Dow futures fall when lawmakers conclude a stimulus contract on the final minute
U.S. Senate Majority Leader Mitch McConnell speaks with fellow Senate Republicans during a press conference on December 15, 2020 at the U.S. Capitol in Washington, DC.
Tom Brenner | AFP | Getty Images
Stock futures were mixed in early morning trading on Monday when Congress managed to close a coronavirus stimulus deal hours before a deadline.
The futures on the Dow Jones Industrial Average indicated an opening decline of around 100 points. S&P 500 futures were trading below the flatline while Nasdaq 100 futures were in slightly positive territory. When it opens on Monday, Tesla will join the S&P 500 with a weight of 1.69% in the index, the fifth largest.
Senate Majority Leader Mitch McConnell and Minority Leader Chuck Schumer said lawmakers had reached an agreement on a $ 900 billion aid package that would provide direct payments and unemployment aid to struggling Americans. The announcement came after negotiators resolved a key sticking point by withdrawing the Federal Reserve’s emergency lending powers.
Congress passed a one-day spending bill to avoid a government shutdown that would have started at 12:01 a.m. ET on Monday. President Donald Trump signed the measure late Sunday night, according to White House spokesman Judd Deere.
The legislature will vote on the aid and financing law on Monday.
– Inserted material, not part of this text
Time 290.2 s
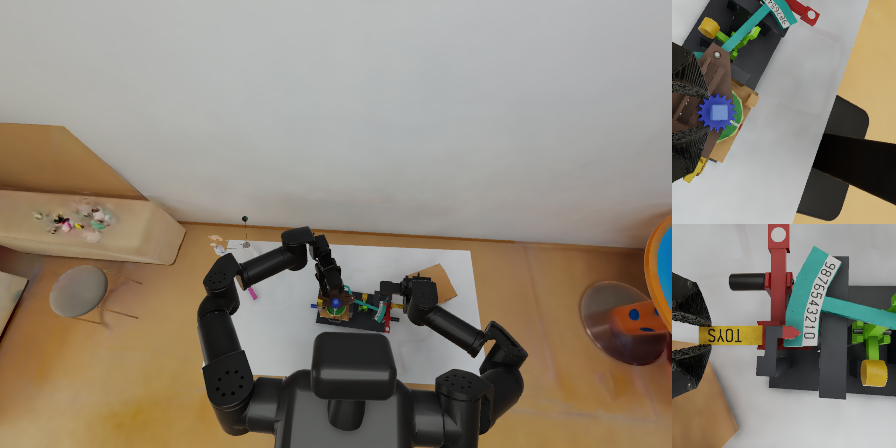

Key averages have risen lately and hit record highs amid optimism about the fresh coronavirus stimulus and the launch of the vaccine. Moderna ships its first batch of vaccine doses after the US Food and Drug Administration received approval for emergency use. In the meantime, Pfizer and BioNTech vaccines are being distributed to health care workers across the country.
“In the eyes of stocks, the unstoppable vaccination process that has just begun is stronger than current trends in cases and locks, and this will prevent the markets from delving too deep into a source of pandemic desperation,” said Adam Crisafulli , Founder of Vital Knowledge, said in a note on Sunday.
“We remind you that the three pillars of the rally are all largely still in place: vaccines, strong corporate earnings and massive momentum,” he added.
With just two weeks of trading left in 2020, the S&P 500 is up 14.8% over the year, while the Dow is up 5.8% with 30 stocks. The Nasdaq Composite gained 42.2% this year as investors preferred high-growth technology companies.
On Friday, the Fed announced that it would allow the country’s major banks to resume share buybacks in the first quarter of 2021, subject to certain rules.